Das Fell ist das herausragende Merkmal der Tiffanie. Es ist halblang, fein und seidig mit einer weichen Unterwolle, die dem Haar Volumen verleiht, ohne es filzig wirken zu lassen. Am Hals bildet sich häufig eine leichte Halskrause, und der Schwanz ist üppig befedert. Die Fellfarben folgen dem Farbspektrum der Asian Group: Tipped-Varianten zeigen nur an den Haarspitzen Farbe, während Shaded-Varianten eine deutlichere Schattierung aufweisen. Besonders beliebt sind die silbernen Schattierungen, die dem Fell einen schimmernden Glanz verleihen.
Charakter & Wesen
Die Tiffanie vereint die besten Charaktereigenschaften ihrer Vorfahren. Von der Burma hat sie die ausgeprägte Menschenbezogenheit und Anhänglichkeit geerbt, von der Chinchilla-Perserkatze eine gewisse Gelassenheit und Würde. Das Ergebnis ist eine treu ergebene, dabei keineswegs aufdringliche Katze, die eine tiefe Bindung zu ihrer Bezugsperson aufbaut.
Tiffanies sind verspielt bis ins höhere Alter hinein. Sie lieben interaktive Spiele und fordern diese auch aktiv ein. Gleichzeitig besitzen sie eine sanfte, ruhige Seite und schätzen gemeinsame Ruhestunden auf dem Sofa. Ihre Stimme ist weich und melodisch – sie kommunizieren gern, werden dabei aber selten laut oder fordernd.
Gegenüber Fremden zeigt sich die Tiffanie zunächst wachsam und zurückhaltend, taut jedoch schnell auf. Mit anderen Katzen und gut erzogenen Hunden kommt sie in der Regel problemlos zurecht, vorausgesetzt, sie wird nicht bedrängt. Ihr ausgeprägter Spieltrieb und ihre Intelligenz machen sie zu einer Katze, die geistige Beschäftigung braucht und schätzt.
Haltung & Pflege
Trotz ihres halblanges Fells ist die Tiffanie vergleichsweise pflegeleicht. Die seidige Haarstruktur neigt weniger zum Verfilzen als das dichtere Fell von Perserkatzen. Dennoch sollte die Fellpflege regelmäßig erfolgen: Ein- bis zweimal wöchentlich gründliches Bürsten genügt in der Regel, während des Fellwechsels im Frühjahr und Herbst empfiehlt sich häufigeres Kämmen.
Die Tiffanie eignet sich sowohl für die Wohnungshaltung als auch für Freigang in gesichertem Umfeld.
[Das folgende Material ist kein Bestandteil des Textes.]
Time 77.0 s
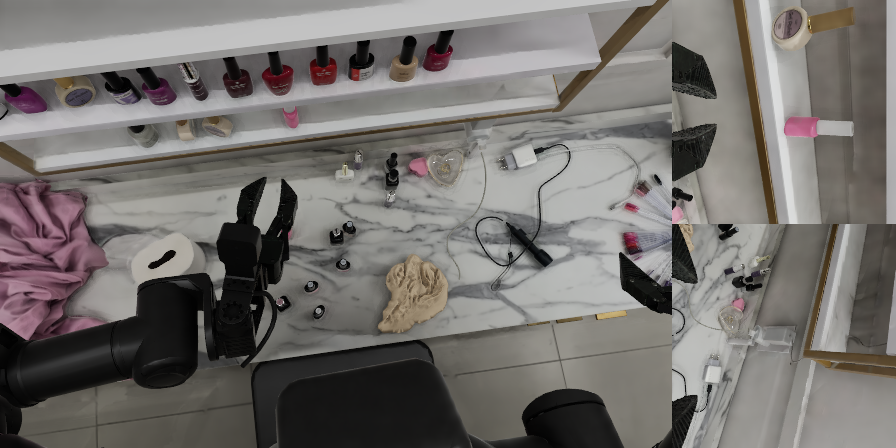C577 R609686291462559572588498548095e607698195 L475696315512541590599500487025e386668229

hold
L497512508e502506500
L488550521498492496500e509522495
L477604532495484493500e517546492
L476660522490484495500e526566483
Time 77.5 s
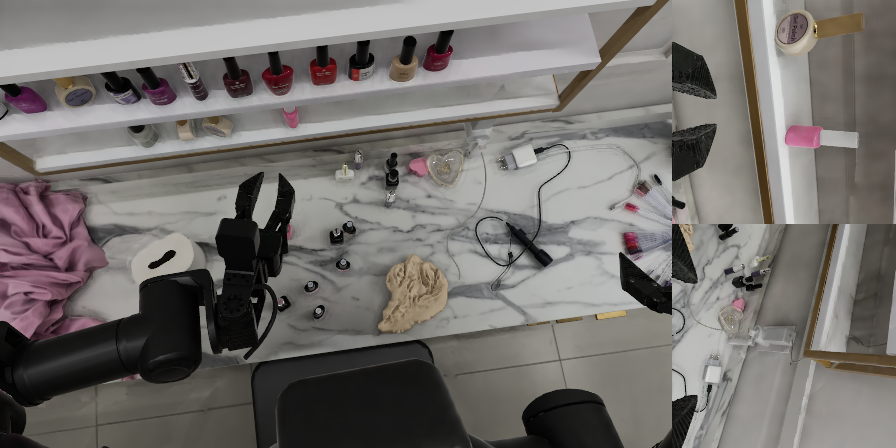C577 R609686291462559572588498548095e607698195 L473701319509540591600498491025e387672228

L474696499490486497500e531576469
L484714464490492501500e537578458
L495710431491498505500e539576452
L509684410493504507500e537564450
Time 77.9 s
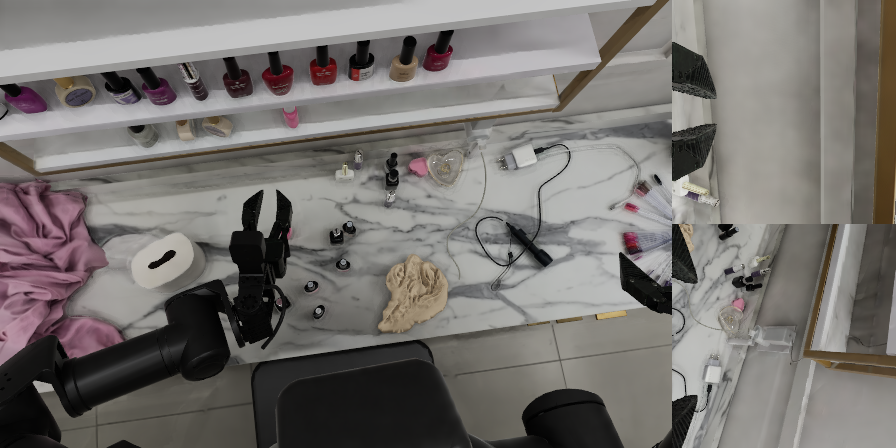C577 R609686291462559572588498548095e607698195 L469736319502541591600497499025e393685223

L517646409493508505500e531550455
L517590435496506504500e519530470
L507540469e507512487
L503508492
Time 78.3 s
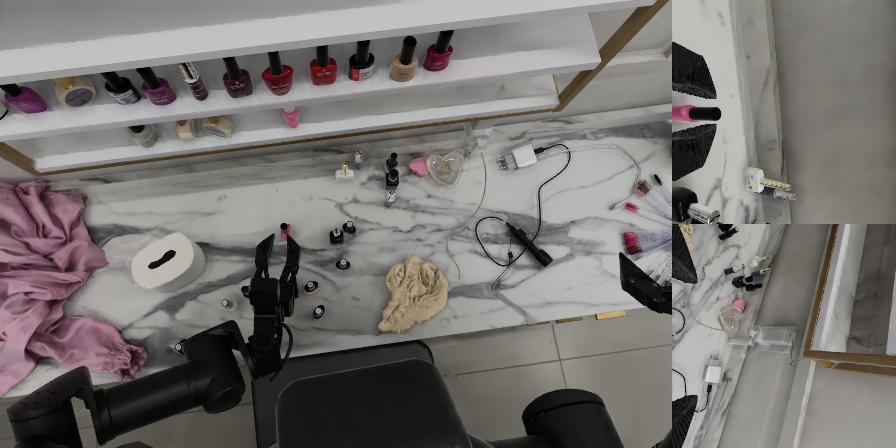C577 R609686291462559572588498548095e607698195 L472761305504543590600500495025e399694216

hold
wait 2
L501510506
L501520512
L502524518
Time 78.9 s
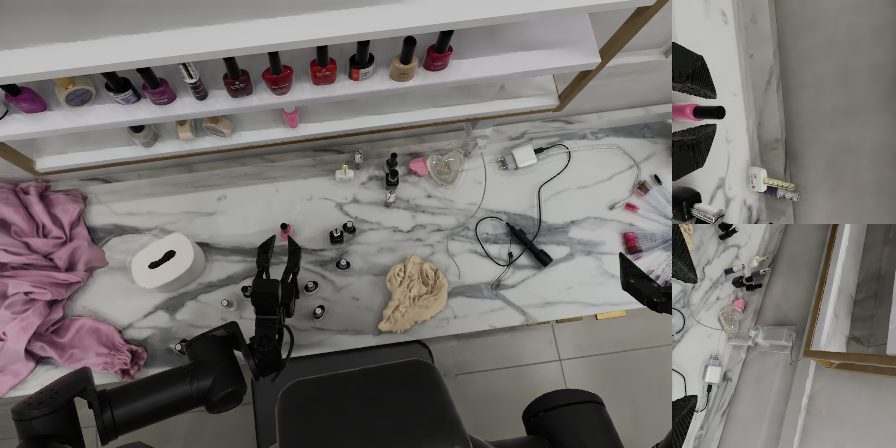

Bei reiner Wohnungshaltung ist ausreichende Beschäftigung essenziell: Klettermöglichkeiten, Intelligenzspielzeug und tägliche Spieleinheiten mit der Bezugsperson verhindern Langeweile und Verhaltensprobleme. Da Tiffanies gesellige Tiere sind, profitieren sie stark von einem Artgenossen, wenn die Halter berufsbedingt längere Zeit außer Haus sind.
Ernährung
Die Tiffanie hat keine besonderen Ernährungsanforderungen, die über die Bedürfnisse einer gesunden Hauskatze hinausgehen. Hochwertiges Nassfutter mit hohem Fleischanteil bildet die Basis einer artgerechten Fütterung. Der Proteingehalt sollte bei mindestens 60 Prozent liegen, während Getreide und pflanzliche Füllstoffe möglichst gering gehalten werden sollten.